There was a second act that occurred from that. Ying-Hui Fu, who was in my laboratory, took the wild gamble of saying “Aha, since we understand anticipation, the likelihood is high that myotonic dystrophy uses the same mechanism.” And within a 6-week period of time, betting on that mechanism, she was able to identify the sequences, indeed, a GC-rich repeat, that accounted for the repeat expansion in myotonic dystrophy. That was a courageous step on her part because we had so much that we could do with Fragile X, and yet she took the initiative to make this second discovery. There are now at least 40 diseases known to be caused by repeat expansions.
Forensics
That discovery transitioned me into the world of forensic science; this was quite an exciting time period. We recognized that short tandem repeats (STRs) could be variable and steady, not unstable like the disease gene loci. And so therefore, if one were to multiplex a number of these variable STRs, you could end up with a very powerful identification tool for individuals.
So, we did just that. We developed a series of STR markers that were very powerful in personal identification. The very first application that we put it to use was on, unfortunately, the Gulf war casualties. We resolved in one evening, in our laboratory, 32 casualties from that war, identifying each individual. The military was incredibly impressed. This went on of course into the application in forensic science. I had the pleasure working with an FBI lawyer on cases in all the Federal districts. His name was “Dead Man.” He kept saying. “Tom it’s ‘Deadman.’” I said, “No, it’s ‘Dead Man.’ You're my assistant in taking these cases to court”. And so we did: we released the innocent and found the ones guilty of crime to be guilty.

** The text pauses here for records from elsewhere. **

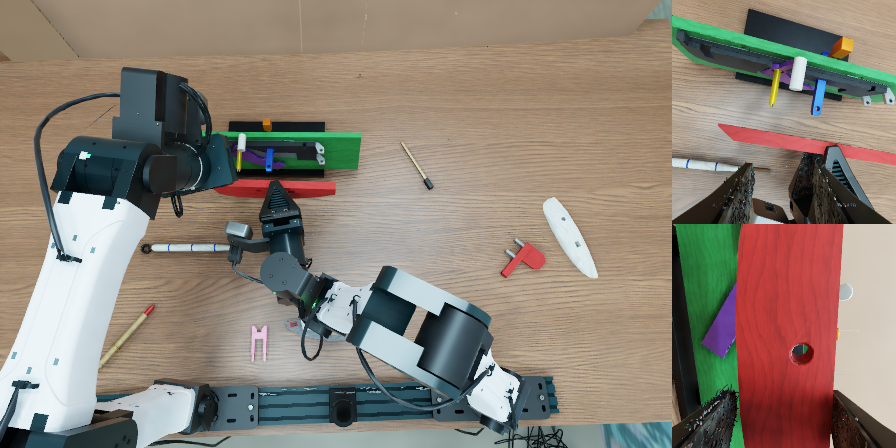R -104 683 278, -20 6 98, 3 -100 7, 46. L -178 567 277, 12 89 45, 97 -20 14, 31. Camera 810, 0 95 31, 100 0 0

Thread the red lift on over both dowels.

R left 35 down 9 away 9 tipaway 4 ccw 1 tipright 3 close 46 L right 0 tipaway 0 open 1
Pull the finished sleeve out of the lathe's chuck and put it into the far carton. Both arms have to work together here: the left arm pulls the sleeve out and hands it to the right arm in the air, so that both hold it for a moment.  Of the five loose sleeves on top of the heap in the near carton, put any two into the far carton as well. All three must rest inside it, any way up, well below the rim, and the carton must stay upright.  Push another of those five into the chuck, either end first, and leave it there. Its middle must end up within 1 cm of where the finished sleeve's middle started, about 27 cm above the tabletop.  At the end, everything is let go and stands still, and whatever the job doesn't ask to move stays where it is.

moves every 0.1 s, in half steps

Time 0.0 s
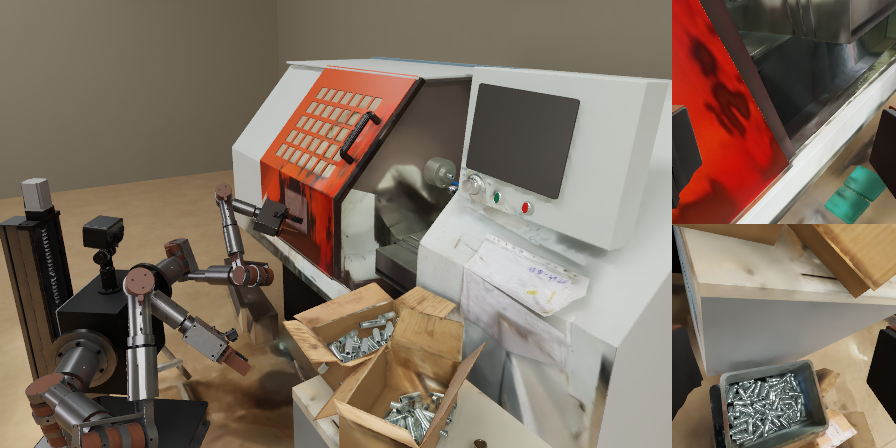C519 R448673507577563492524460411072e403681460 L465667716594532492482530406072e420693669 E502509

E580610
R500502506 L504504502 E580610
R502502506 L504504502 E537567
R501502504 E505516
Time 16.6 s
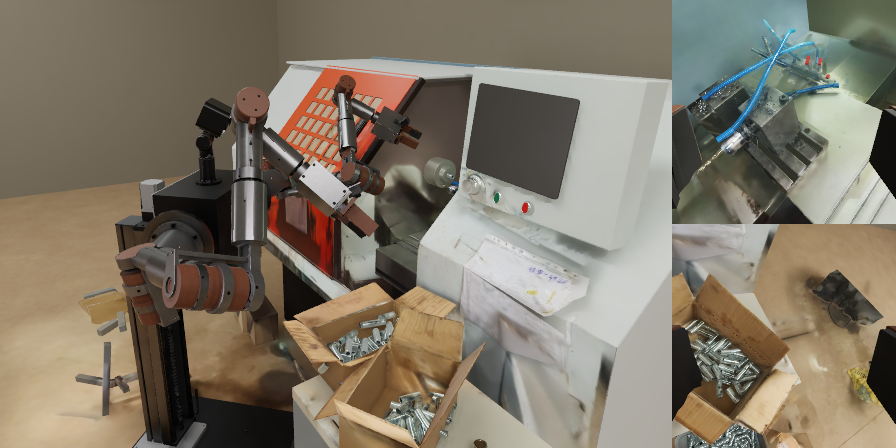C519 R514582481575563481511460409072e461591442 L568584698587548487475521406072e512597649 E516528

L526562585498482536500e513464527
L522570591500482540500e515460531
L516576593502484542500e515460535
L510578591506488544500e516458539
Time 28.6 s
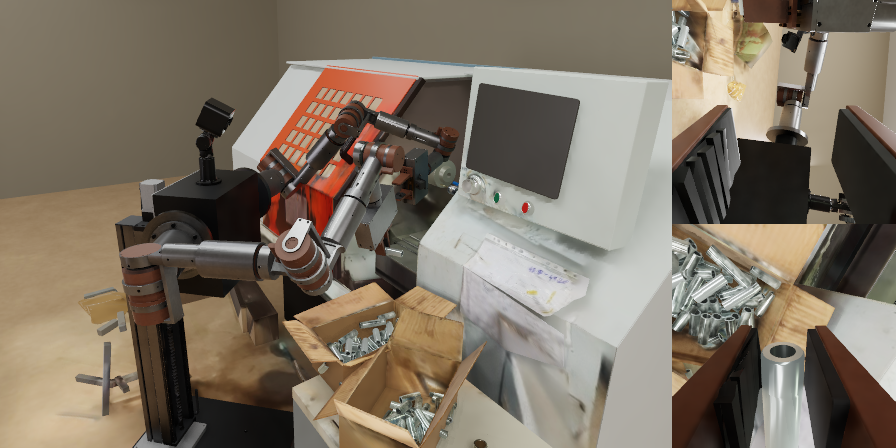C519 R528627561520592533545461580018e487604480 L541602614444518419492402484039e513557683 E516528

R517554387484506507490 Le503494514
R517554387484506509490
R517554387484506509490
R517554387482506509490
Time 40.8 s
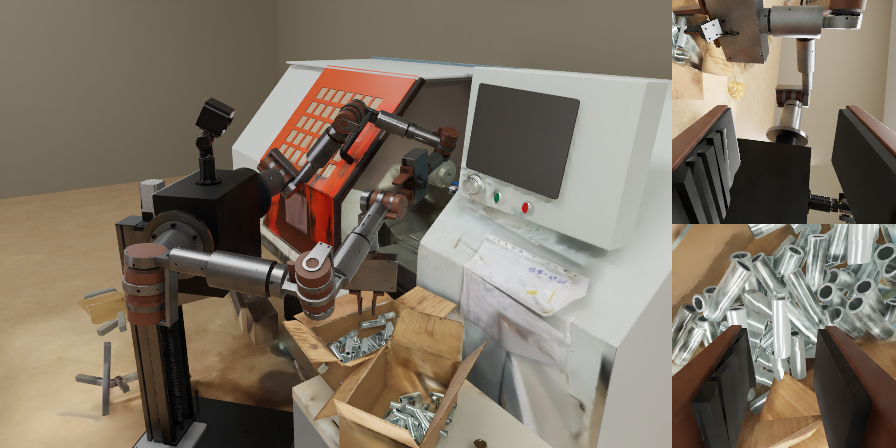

The Home Office and FBI have taken this work to a higher level. They created databases because this was something you could test with PCR. You could test it in a multiplex format. You could digitize it and be able to search it very easily. So now we have today forensic science that is STR-based, with an incredible ability to identify the “bad guys.”
Precision medicine
The last area I want to discuss with you is the precision medicine area, which really is kind of the culmination of many things that I have done. It was made possible for me to explore this area by the Young Presidents Organization and by working with the corporation Human Longevity, which was founded by Craig Venter. The premise is that you can use these new tools to identify the risk of disease before the onset of the pathology and then have the opportunity to be able to intervene on that risk. I think this will lead to the transformation of medicine. It will be in addition to medicine. It's not the way medicine will be always practiced, but it's going to be an addition to improve longevity and health. So, I praise the opportunity to have been involved in the early phases.
Peggy Caskey
My wife contributed significantly. I married the girl next door. Peggy is always fun. She was enthusiastic about supporting the career, and she always made it fun for the postdocs and students who were in the laboratory at the time, in the department. She swears that we had 32 events at our house in a single spike year. I never questioned that. But I give praise to Peggy, who was able to see through some of the rough spots and enjoy the pleasures of the development of the department. Thank you, Peggy.
And thank you very much for this award.